During the Fifties as frequently since science fiction films have cast scientists in the Frankenstein mold, amorally releasing horrors on an unsuspecting world. The thrust has often been to blame the Manhattan Project scientists for releasing the horrors of nuclear war on the world. This film makes the point that it is political game-playing in international politics that is the root cause behind the use of super-weapons. It also very forcefully makes the point that the most dangerous moment of the twenty-seven days of vulnerability is the very end and the endgame strategy.

Faults of the film prior to the fatal last act are sparse. The film cheats us a little. Suspense is raised by showing us the alien's shadow and even his silhouette as having a tall body with a small head. When we actually see him he looks quite normal by earth standards. Perhaps the implication is that he is making himself appear to look like us, but if so that does not come across. When we see him in silhouette we are seeing him behind a curtain just before he reveals himself and if you watch you see a crude substitution and that it was someone else casting the shadow.
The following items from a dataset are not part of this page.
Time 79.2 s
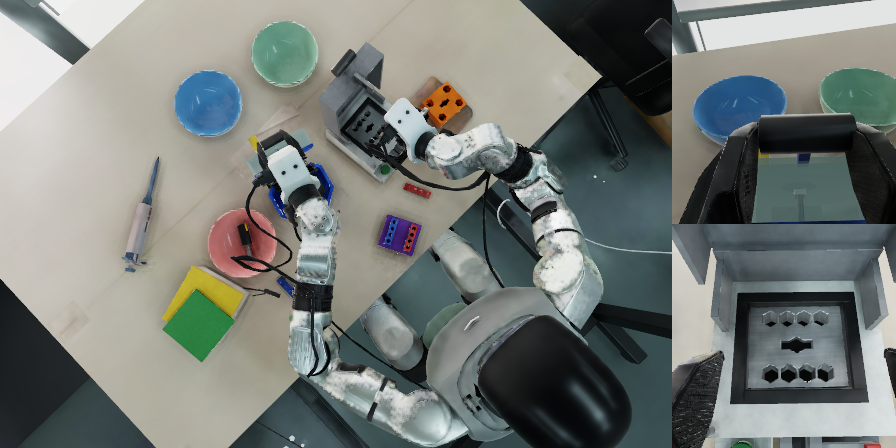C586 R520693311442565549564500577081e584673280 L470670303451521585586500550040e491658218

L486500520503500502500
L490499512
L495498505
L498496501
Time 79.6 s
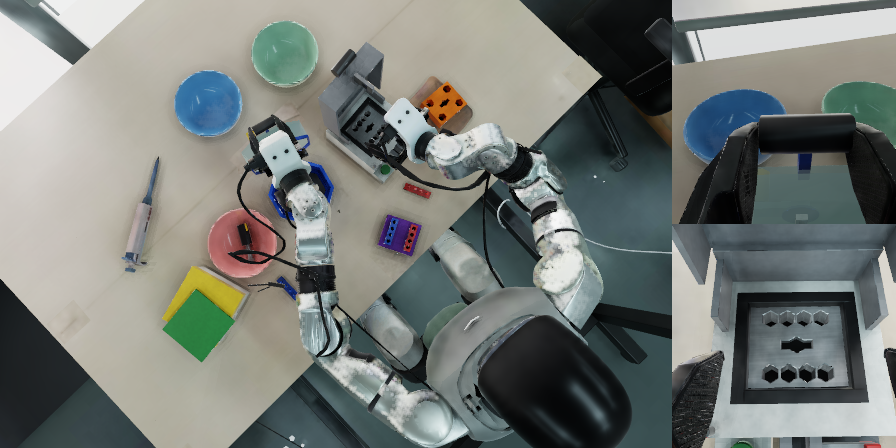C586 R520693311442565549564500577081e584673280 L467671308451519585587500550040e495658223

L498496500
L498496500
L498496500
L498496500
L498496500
In a later scene we get a camera filming a raft at sea from a mile away and looking down on the raft from an impossible angle. We see more than one person killed by the capsules and the effect seems different each time. Dr. Bechner claims that "in mathematics there is always a solution." In fact, that is a false statement, as was proven by Kurt Godel. Finally the whole concept that rays from space could pick out every enemy of human freedom is as unctuous as it is absurd.
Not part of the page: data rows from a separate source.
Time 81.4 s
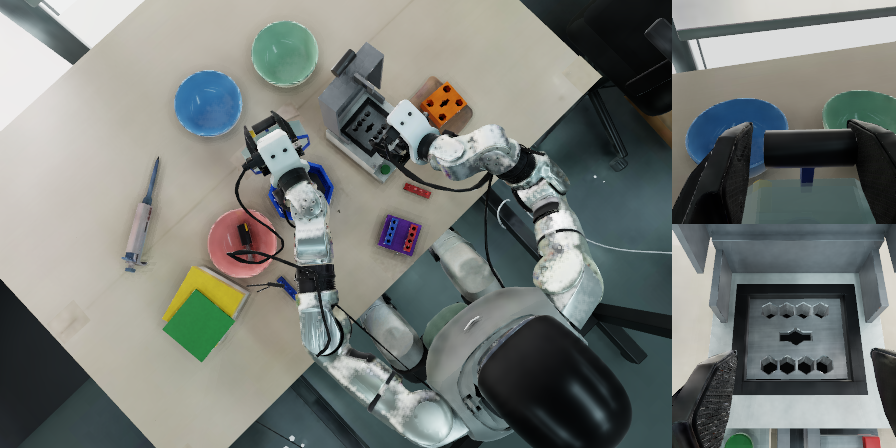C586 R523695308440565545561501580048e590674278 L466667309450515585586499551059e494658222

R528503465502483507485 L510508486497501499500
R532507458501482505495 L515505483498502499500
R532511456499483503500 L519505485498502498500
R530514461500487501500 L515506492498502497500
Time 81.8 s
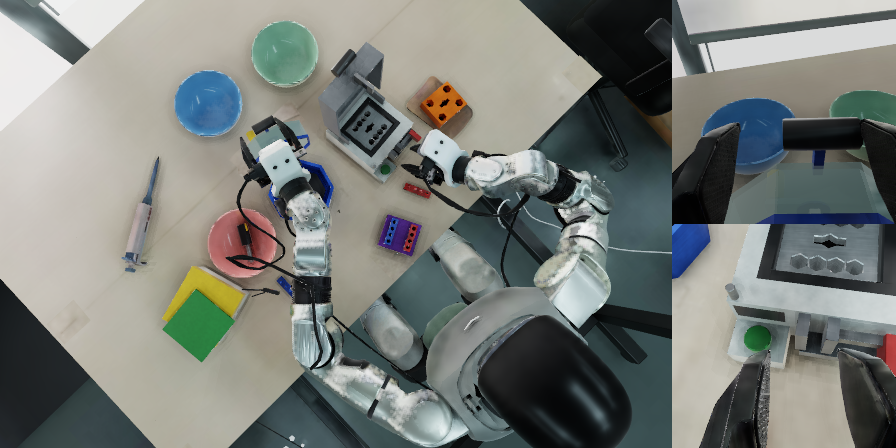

At its best the film has a surprisingly sophisticated view of international politics and its game-playing. At its worst it has an absurd deus ex machina ending very much spoils the otherwise intriguing story.

Rating THE 27TH DAY is difficult because of the bad ending put on such a promising beginning and middle. On balance it gets a +2 on the -4 to +4 scale. [-mrl]


TIAMAT'S WRATH by James S.A. Corey (copyright 2019, Orbit, 544pp, ISBN-10: 0316332895, ISBN-13: 978-0316332897, copyright 2019, Recorded Books, 19 hours and 8 minutes, ASIN: B07GFNQFFB, narrated by Jefferson Mays) (audiobook review by Joe Karpierz):

I went back and read my review of the previous book in the "Expanse" series of novels, PERSEPOLIS RISING. I'm glad I did. There were a bunch of things that I wanted to say in this review of the eighth book in the series, TIAMAT'S WRATH, that I discovered I'd already said about the prior book. The superlatives and emotional feelings apply to this book as well as the previous, so there really is no reason to say them again, although they bear repeating, and repeating often. I suspect I'll want to say them again when the series completes after the next novel, scheduled to come out sometime in 2020 (and since I've read only two of the "Expanse" novellas, I probably ought to try to read them before the last book comes out). Maybe I'll say a few of them at the end of this review.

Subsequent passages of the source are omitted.